Le chef de l’Etat, Patrice Talon, a participé, le samedi 21 décembre 2019, à la 56ème session ordinaire de la Conférence des chefs d’Etat et de gouvernement de la Cedeao. A cette occasion, il a échangé avec ses pairs sur la situation sociopolitique au Bénin, notamment la démarche inclusive ayant abouti au dialogue politique et ses conclusions.

La Conférence a félicité le président Talon pour le dialogue politique et a exprimé sa satisfaction pour le consensus obtenu et la mise en œuvre des recommandations issues de ces assises. Pour Aurélien Agbénonci, le Bénin n’a jamais été condamné à la Cedeao. Selon ses dires, la Conférence a exhorté le président Talon à poursuivre le dialogue pour consolider la paix.

A entendre le ministre des Affaires étrangères, la Conférence a noté une amélioration de la situation économique au Bénin. « Le Bénin a été cité parmi les pays qui feront une croissance de plus de 6% parmi les pays qui ont assaini leurs finances publiques. « Cela montre que la gouvernance sous Patrice Talon porte ses fruits », a précisé le ministre des Affaires étrangères et de la coopération.

Le sommet a été précédé de plusieurs réunions statutaires dont celle du Conseil des médiations et de la sécurité qui a eu lieu en décembre 2019 et la 25ème session extraordinaire du Conseil des ministres de la Commission de la Cedeao. Cette session extraordinaire a relevé l’amélioration de la gestion, mais aussi l’existence de cas de malversation. Le Bénin fait partie des pays qui ont soutenu la nécessité d’appliquer des sanctions aux responsables pour la restitution des biens de la communauté.

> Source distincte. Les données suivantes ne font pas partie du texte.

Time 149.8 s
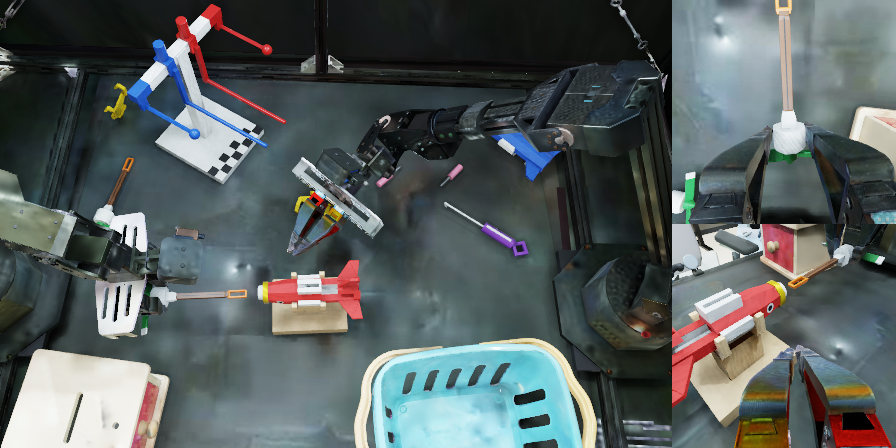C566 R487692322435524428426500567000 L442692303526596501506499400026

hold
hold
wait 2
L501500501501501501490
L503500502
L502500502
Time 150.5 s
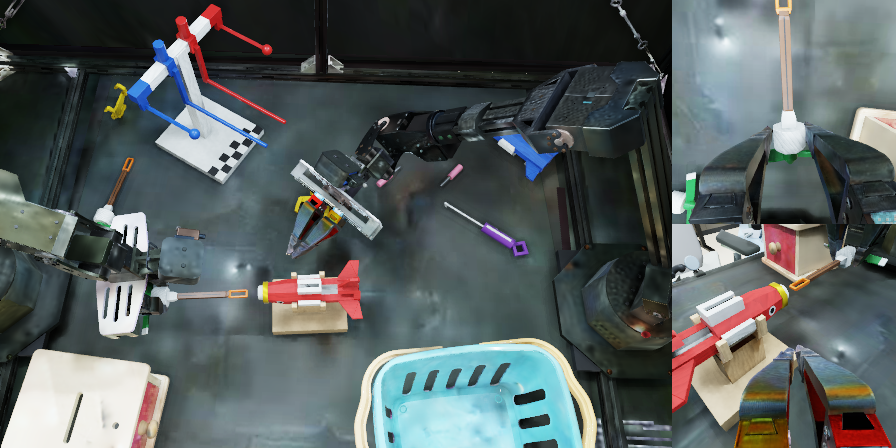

A l’occasion de cette rencontre, les chefs d’Etat et de gouvernement ont adopté le plan d’action 2020-2024 en matière de sécurité. D’un budget d’environ deux milliards trois cents millions de dollars, ce plan d’actions vise à lutter contre le terrorisme dans la sous-région. Ils ont également examiné la question du terrorisme dans le Sahel. A cet effet, la Conférence a lancé un appel à l’Organisation des Nations Unies et au Conseil de sécurité de l’Onu.

Les chefs d’Etat ont également abordé la question de la libre circulation des personnes et des biens. Ils ont invité les Etats membres au respect du protocole de libre circulation et les pays qui ne sont pas à jour à se mettre au pas. Figurant parmi les quatre pays en règle, le Bénin a été salué pour les mesures prises dans le sens du respect des normes de libre circulation. La question de la fermeture des frontières nigérianes n’a pas été occultée.

Plusieurs pays dont le Ghana et le Niger, tout aussi affectés que le Bénin, ont réagi sur la question. La Conférence a alors invité au respect du protocole de libre circulation. Le rapport des mécanismes de sécurité mis en place par les pays voisins sera transmis pour que le Nigeria offre une réponse à la situation. Concernant la monnaie unique, l’Eco qui était également au cœur des préoccupations à ce sommet, il faut souligner que le symbole de la monnaie a été adopté et la dénomination de la banque est «La Banque centrale de l’Afrique de l’Ouest».